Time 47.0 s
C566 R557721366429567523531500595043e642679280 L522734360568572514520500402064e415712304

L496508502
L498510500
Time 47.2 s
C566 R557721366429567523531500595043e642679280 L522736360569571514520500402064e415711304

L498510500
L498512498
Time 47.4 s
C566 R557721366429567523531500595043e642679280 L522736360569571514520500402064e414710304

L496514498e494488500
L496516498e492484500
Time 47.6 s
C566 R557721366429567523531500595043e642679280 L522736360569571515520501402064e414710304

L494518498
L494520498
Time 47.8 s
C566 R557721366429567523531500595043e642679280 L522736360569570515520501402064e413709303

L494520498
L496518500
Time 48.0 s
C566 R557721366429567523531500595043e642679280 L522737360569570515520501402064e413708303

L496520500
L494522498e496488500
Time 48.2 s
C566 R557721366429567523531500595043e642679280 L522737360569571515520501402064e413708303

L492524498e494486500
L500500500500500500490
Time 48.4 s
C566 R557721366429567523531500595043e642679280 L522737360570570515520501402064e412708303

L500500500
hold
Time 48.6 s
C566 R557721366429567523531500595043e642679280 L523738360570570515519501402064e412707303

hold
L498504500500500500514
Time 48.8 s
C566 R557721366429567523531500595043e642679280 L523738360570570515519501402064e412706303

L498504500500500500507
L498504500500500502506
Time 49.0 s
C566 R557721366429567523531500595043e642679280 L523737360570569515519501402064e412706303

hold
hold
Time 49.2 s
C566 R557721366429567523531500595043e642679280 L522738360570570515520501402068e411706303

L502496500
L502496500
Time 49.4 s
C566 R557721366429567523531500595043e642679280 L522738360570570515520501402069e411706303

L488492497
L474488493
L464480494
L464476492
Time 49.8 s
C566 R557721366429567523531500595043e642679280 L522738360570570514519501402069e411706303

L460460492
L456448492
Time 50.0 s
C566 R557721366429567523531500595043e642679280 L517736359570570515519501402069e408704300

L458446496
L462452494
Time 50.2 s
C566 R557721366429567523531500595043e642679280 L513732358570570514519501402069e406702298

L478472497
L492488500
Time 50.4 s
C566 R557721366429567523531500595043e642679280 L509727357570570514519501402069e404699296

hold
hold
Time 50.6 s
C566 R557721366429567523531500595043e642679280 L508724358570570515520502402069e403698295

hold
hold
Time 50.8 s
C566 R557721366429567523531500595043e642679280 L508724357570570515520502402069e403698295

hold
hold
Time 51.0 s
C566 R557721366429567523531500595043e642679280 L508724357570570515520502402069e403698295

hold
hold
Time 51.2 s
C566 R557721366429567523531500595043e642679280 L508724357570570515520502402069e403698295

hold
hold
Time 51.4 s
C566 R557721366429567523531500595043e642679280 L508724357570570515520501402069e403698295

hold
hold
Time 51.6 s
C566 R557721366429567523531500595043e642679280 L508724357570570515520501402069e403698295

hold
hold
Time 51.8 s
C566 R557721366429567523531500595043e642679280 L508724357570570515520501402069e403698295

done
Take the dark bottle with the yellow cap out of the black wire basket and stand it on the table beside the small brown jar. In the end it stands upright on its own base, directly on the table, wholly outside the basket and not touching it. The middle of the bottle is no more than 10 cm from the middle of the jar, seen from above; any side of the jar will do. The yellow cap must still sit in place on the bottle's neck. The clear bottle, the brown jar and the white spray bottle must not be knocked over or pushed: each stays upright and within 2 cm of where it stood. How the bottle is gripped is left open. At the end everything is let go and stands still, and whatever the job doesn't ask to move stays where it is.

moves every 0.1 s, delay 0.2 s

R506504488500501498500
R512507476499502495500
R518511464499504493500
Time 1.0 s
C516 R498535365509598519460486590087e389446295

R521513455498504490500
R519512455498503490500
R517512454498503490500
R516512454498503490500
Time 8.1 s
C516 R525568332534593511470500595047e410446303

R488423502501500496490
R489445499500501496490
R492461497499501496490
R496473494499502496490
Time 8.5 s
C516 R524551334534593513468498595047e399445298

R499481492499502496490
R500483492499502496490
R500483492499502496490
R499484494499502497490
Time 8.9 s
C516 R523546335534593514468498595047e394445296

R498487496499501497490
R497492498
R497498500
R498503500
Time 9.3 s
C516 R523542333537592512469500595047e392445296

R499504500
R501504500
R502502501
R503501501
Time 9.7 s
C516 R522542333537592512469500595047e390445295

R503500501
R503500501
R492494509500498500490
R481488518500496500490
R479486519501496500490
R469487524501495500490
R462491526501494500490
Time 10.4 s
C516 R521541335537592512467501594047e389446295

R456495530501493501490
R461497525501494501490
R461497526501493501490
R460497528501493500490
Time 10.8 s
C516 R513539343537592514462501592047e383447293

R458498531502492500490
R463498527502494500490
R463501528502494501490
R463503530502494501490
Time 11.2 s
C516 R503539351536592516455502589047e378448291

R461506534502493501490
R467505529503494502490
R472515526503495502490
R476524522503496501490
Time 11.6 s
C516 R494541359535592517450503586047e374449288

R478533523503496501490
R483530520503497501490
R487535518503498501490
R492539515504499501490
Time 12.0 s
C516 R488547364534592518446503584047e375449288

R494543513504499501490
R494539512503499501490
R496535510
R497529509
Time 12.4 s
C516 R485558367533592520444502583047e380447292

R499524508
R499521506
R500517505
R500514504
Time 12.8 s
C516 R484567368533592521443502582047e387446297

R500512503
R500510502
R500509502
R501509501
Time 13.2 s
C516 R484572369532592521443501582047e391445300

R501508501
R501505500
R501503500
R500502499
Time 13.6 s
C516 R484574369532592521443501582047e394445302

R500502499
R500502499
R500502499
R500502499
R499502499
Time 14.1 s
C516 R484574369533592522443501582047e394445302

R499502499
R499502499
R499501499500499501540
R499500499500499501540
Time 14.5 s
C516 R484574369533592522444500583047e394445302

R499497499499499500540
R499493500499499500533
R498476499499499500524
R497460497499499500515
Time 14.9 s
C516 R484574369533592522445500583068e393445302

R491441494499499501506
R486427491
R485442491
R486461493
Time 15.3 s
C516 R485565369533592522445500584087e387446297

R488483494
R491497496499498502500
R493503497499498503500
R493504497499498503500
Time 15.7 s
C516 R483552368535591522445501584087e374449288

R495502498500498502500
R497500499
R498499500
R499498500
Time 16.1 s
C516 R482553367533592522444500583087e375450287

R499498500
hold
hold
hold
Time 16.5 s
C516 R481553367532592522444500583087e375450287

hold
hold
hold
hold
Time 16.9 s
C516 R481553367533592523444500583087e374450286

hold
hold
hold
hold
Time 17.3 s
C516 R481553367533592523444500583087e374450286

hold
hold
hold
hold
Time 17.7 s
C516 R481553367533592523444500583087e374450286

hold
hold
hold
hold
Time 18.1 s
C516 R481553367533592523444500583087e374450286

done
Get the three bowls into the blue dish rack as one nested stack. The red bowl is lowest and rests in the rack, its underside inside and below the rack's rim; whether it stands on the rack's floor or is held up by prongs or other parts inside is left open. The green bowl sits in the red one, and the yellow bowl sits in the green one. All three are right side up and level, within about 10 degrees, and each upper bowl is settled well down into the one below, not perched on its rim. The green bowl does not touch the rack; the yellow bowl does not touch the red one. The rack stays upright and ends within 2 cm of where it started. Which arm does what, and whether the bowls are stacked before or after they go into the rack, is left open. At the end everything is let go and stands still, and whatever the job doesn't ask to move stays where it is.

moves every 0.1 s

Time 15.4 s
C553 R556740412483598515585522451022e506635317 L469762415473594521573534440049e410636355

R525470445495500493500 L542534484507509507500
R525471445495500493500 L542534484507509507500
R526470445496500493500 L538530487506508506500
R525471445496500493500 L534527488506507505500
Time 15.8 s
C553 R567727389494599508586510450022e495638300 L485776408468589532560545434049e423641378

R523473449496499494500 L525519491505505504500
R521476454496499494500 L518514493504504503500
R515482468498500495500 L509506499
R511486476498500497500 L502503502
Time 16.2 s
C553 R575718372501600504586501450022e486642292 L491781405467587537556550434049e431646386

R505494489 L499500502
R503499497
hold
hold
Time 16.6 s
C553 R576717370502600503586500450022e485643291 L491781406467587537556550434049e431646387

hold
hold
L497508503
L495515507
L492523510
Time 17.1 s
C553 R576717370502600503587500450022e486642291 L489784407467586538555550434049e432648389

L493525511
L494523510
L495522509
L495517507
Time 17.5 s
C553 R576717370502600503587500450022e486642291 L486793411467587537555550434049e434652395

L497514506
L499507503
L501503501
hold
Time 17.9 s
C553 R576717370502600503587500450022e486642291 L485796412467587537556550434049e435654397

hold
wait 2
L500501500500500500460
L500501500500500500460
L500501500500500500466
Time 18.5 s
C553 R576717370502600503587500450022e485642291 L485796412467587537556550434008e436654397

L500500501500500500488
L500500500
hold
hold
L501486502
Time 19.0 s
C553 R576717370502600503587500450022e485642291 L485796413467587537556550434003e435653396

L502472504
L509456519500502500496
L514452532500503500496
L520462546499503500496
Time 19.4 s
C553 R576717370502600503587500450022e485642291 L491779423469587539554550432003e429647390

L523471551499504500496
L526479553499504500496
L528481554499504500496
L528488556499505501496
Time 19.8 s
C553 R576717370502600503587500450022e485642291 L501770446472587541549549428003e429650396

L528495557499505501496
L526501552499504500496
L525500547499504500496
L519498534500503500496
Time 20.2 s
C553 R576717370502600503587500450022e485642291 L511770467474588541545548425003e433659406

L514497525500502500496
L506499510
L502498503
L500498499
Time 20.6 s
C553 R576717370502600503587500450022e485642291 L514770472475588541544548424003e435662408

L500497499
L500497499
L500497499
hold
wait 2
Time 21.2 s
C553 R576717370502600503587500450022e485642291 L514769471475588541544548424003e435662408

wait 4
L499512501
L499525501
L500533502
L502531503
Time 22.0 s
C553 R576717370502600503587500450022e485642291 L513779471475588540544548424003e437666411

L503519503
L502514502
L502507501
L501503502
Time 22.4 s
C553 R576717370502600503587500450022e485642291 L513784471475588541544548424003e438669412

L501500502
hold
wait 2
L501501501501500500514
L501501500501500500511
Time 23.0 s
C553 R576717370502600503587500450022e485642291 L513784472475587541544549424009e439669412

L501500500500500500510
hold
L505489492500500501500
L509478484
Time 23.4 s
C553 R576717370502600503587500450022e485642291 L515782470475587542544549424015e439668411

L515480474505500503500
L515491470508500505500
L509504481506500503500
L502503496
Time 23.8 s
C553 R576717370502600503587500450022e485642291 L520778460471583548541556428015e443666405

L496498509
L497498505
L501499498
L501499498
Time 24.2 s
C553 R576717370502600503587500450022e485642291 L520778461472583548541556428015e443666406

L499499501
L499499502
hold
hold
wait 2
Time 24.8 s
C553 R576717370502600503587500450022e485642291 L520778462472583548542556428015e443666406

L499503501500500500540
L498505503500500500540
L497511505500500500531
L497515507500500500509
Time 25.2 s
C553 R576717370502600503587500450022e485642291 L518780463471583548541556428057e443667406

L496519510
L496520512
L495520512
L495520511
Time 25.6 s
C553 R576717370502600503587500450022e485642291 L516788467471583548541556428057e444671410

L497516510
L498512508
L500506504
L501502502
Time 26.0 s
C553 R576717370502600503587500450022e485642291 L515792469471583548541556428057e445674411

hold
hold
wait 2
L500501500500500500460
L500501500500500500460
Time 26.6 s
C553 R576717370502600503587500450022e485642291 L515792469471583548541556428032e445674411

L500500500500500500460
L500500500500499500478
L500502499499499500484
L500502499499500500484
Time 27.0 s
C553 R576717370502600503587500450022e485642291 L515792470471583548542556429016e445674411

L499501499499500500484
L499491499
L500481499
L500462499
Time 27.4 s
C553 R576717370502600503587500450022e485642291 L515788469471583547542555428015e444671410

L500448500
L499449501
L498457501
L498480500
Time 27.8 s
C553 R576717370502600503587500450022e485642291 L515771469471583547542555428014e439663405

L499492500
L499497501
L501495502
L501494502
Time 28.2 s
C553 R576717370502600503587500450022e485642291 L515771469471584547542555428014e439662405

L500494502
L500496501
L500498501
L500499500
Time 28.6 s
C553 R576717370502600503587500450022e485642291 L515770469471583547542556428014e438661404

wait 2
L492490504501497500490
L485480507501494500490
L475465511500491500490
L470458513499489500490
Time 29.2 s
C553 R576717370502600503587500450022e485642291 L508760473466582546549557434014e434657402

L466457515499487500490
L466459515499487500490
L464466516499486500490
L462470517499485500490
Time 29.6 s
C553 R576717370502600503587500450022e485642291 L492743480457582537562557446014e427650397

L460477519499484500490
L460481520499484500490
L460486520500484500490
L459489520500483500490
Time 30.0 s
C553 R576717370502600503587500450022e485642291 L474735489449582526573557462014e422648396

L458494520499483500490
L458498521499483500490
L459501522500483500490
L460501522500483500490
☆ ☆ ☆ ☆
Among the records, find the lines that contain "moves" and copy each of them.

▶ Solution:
moves every 0.1 s, delay 0.2 s
moves every 0.1 s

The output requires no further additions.